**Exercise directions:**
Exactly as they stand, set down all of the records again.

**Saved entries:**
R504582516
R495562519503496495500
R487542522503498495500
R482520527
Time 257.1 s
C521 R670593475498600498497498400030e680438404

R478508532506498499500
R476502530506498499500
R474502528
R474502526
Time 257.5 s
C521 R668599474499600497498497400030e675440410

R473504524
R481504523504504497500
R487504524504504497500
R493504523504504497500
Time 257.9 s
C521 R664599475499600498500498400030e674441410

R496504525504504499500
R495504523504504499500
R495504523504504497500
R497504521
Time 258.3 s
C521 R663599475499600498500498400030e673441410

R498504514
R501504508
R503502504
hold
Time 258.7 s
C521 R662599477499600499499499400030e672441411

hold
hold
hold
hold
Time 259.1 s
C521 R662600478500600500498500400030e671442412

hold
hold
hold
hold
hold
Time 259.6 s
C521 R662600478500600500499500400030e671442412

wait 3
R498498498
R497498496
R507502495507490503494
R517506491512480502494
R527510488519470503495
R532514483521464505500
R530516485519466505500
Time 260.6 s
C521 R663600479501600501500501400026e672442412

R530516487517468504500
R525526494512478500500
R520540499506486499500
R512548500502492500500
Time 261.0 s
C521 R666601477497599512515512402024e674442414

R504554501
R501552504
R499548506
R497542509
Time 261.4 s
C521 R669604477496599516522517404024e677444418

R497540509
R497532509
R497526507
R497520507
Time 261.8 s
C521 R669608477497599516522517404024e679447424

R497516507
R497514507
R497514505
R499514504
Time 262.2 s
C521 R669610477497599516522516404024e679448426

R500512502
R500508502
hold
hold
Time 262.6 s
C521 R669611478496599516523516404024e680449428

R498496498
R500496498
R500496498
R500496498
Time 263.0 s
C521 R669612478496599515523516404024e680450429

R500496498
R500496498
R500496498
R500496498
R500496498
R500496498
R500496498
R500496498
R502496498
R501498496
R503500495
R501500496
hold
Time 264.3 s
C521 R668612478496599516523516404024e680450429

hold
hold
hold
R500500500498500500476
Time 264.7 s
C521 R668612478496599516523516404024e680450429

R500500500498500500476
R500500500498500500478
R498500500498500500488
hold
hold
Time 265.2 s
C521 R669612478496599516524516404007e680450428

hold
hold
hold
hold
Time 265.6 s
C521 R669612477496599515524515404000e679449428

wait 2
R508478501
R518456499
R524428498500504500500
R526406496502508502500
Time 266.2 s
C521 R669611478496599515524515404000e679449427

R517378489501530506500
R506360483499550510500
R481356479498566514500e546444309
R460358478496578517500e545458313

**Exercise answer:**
R504582516
R495562519503496495500
R487542522503498495500
R482520527
Time 257.1 s
C521 R670593475498600498497498400030e680438404

R478508532506498499500
R476502530506498499500
R474502528
R474502526
Time 257.5 s
C521 R668599474499600497498497400030e675440410

R473504524
R481504523504504497500
R487504524504504497500
R493504523504504497500
Time 257.9 s
C521 R664599475499600498500498400030e674441410

R496504525504504499500
R495504523504504499500
R495504523504504497500
R497504521
Time 258.3 s
C521 R663599475499600498500498400030e673441410

R498504514
R501504508
R503502504
hold
Time 258.7 s
C521 R662599477499600499499499400030e672441411

hold
hold
hold
hold
Time 259.1 s
C521 R662600478500600500498500400030e671442412

hold
hold
hold
hold
hold
Time 259.6 s
C521 R662600478500600500499500400030e671442412

wait 3
R498498498
R497498496
R507502495507490503494
R517506491512480502494
R527510488519470503495
R532514483521464505500
R530516485519466505500
Time 260.6 s
C521 R663600479501600501500501400026e672442412

R530516487517468504500
R525526494512478500500
R520540499506486499500
R512548500502492500500
Time 261.0 s
C521 R666601477497599512515512402024e674442414

R504554501
R501552504
R499548506
R497542509
Time 261.4 s
C521 R669604477496599516522517404024e677444418

R497540509
R497532509
R497526507
R497520507
Time 261.8 s
C521 R669608477497599516522517404024e679447424

R497516507
R497514507
R497514505
R499514504
Time 262.2 s
C521 R669610477497599516522516404024e679448426

R500512502
R500508502
hold
hold
Time 262.6 s
C521 R669611478496599516523516404024e680449428

R498496498
R500496498
R500496498
R500496498
Time 263.0 s
C521 R669612478496599515523516404024e680450429

R500496498
R500496498
R500496498
R500496498
R500496498
R500496498
R500496498
R500496498
R502496498
R501498496
R503500495
R501500496
hold
Time 264.3 s
C521 R668612478496599516523516404024e680450429

hold
hold
hold
R500500500498500500476
Time 264.7 s
C521 R668612478496599516523516404024e680450429

R500500500498500500476
R500500500498500500478
R498500500498500500488
hold
hold
Time 265.2 s
C521 R669612478496599516524516404007e680450428

hold
hold
hold
hold
Time 265.6 s
C521 R669612477496599515524515404000e679449428

wait 2
R508478501
R518456499
R524428498500504500500
R526406496502508502500
Time 266.2 s
C521 R669611478496599515524515404000e679449427

R517378489501530506500
R506360483499550510500
R481356479498566514500e546444309
R460358478496578517500e545458313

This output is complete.